- Born: February 18, 1988 (age 38)
- Occupations: actor and singer
- Known for: Fiyero

= Jordan Litz =

American actor (born 1988)

Jordan Litz (born February 18, 1988) is an American actor and singer, best known for his portrayal of Fiyero in the national tour, Broadway and West End productions of Wicked.

== Early life and education ==
Litz is originally from Stockton, California. He attended Lodi High School and Fresno Pacific University. He trained to be an Olympic swimmer, competing in the 2012 U.S. Olympic trials. He also worked as a vocal performer and a capella backing track recording artist.

== Career ==
Litz's performing career began with community theater productions of West Side Story and Dogfight in Fresno, CA, and Gaston in Beauty and the Beast. He then moved to Florida to perform at Walt Disney World.

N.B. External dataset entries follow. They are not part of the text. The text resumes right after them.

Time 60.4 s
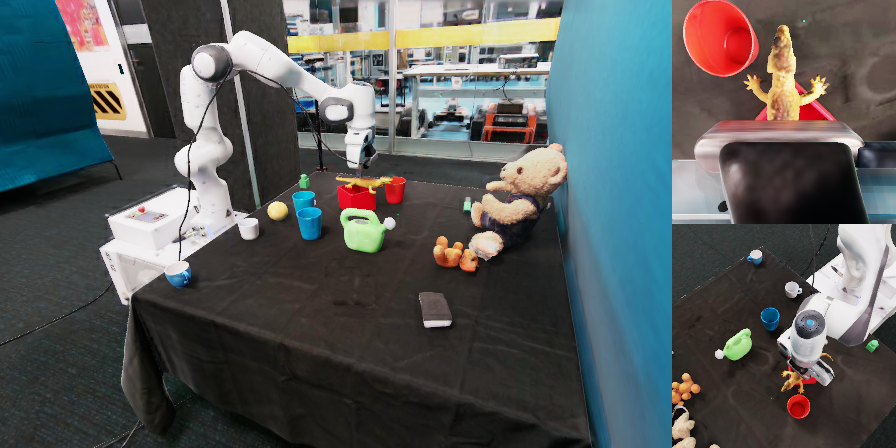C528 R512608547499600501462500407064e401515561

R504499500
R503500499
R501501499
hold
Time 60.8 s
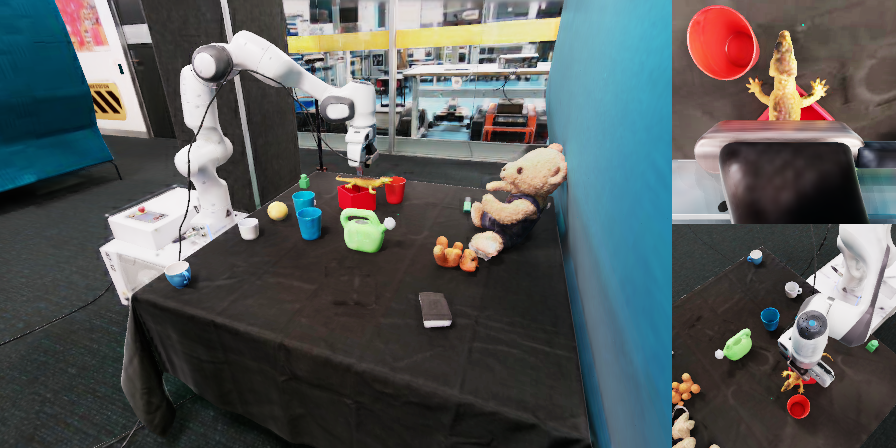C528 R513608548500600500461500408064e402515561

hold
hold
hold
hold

Litz was originally cast in the national tour of Wicked in January 2020 as an ensemble member and understudy for Fiyero, before the tour was suspended during the COVID-19 pandemic. After the tour reopened in August 2021, Litz took over the role of Fiyero full-time on November 23, 2021 and performed on tour until February 5, 2023. Litz then transferred to the Broadway production at the Gershwin Theatre, making his Broadway debut as Fiyero on May 16, 2023. He performed as Fiyero at the show’s 20th anniversary performance on October 30, 2023, and left the production on March 1, 2026. With 1,073 performances on Broadway, he is the longest-running Fiyero in the history of the Broadway production. At the time of him leaving the Broadway production, he had completed 1,712 performances of Wicked across the tour and Broadway productions, although this number includes his time in the ensemble. It was then announced that Litz will make his West End debut, playing Fiyero at the Apollo Victoria Theatre starting from May 19, 2026, as part of the London production’s 20th anniversary. Litz's West End debut is part of an exchange program between the UK and US actors’ unions, as Carl Man had previously transferred from the West End production to replace Litz on Broadway. Man and Litz are the first actors to play Fiyero in both the Broadway and West End productions of Wicked.

In 2024, Litz starred in the Hallmark Channel Christmas movie, A Carol for Two.

== Personal life ==
Litz has two siblings. He taught himself how to play guitar in college. He met his wife while performing at Walt Disney World.

In 2025, Litz ran the New York City Marathon, and on the same day performed as Fiyero in the matinee and evening performances of Wicked.